フランス1部パリサンジェルマンのスウェーデン代表FWズラタン・イブラヒモビッチ(33)が、いきなり50個ものタトゥーを体に加え、周囲をびっくりさせた。

 14日カン戦でのこと。前半2分に先制ゴールを決めると、おもむろにユニホームを脱ぎ、胸からおなかの部分にかけてびっしりと描かれた新タトゥーを披露した。

 当然、イエローカードをもらってしまったが、イブラには、そこまでしてもタトゥーを披露したい強い思いがあった。

 翌日、記者会見に姿を現したイブラは、体に描かれていたものが人の名前だと説明した。

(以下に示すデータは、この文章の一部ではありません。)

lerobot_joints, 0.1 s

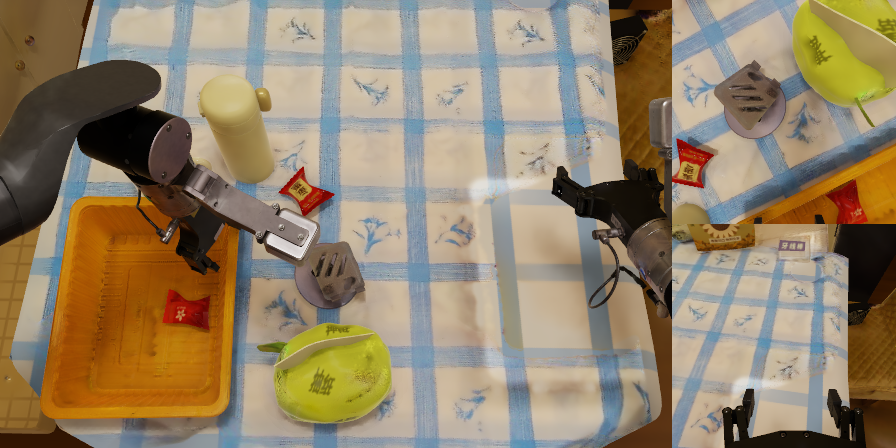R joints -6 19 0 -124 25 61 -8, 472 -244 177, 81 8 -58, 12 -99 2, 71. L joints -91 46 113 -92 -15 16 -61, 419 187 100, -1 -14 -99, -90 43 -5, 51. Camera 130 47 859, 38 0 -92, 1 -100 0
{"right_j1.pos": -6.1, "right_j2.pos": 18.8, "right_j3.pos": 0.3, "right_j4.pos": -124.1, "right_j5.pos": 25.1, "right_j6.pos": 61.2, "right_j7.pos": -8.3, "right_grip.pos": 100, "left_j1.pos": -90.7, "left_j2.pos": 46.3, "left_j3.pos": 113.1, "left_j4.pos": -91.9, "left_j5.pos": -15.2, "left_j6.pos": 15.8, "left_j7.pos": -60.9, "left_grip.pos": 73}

「あのタトゥーを見せた後、みんなに『あれは何なんだ?』と聞かれた。オレは時間がたつと消えるインクで、50人の実在の人たちの名前を入れた。世界中で飢餓に苦しんでいる人たちの名前だ」。

 イブラは、食糧欠乏国への食糧援助や、天災などの被災国に対して緊急援助を行う国際連合世界食糧計画(United Nations World Food Programme=WFP)の活動に賛同。自らの体に名前を刻むことで、飢えに苦しむ人々に目を向けるきっかけをつくろうと考えたという。

 イブラは「オレがどこへ行っても人々は応援してくれる。でも世界には、だれからも応援されず、飢餓に苦しむ8億500万もの人たちがいる。多くは子供たちだ。彼らは戦争や自然災害、貧困に苦しんでいる」と説明。

 その上で「オレには世界中にサポーターがいる。今日からはそのサポートを、本当に援助を必要としている人にも向けてほしい。いつでもオレを見たら、(苦しんでいる)彼らを思い出してほしい」と訴えた。

 会見に同席したWFPのカテナ・ディレクターは「誰かがこういったシンプルな行動で、どんな境界線も越え、メッセージを伝えてくれることを願っていました。ズラタンがこれに賛同してくれたこと、そしてパリサンジェルマンが許可してくれたことに感謝します」と話した。

 イブラは「オレたちが一緒になって世界中の指導者に働きかければ、飢餓の問題は解決できると思う」と力を込める。現在も世界のどこかで戦争は続き、テロで命を落とす人も後を絶たない。だが、イブラのようなポジティブな姿勢を我々も見習えば、世界は違ったものに変わってくるかもしれない。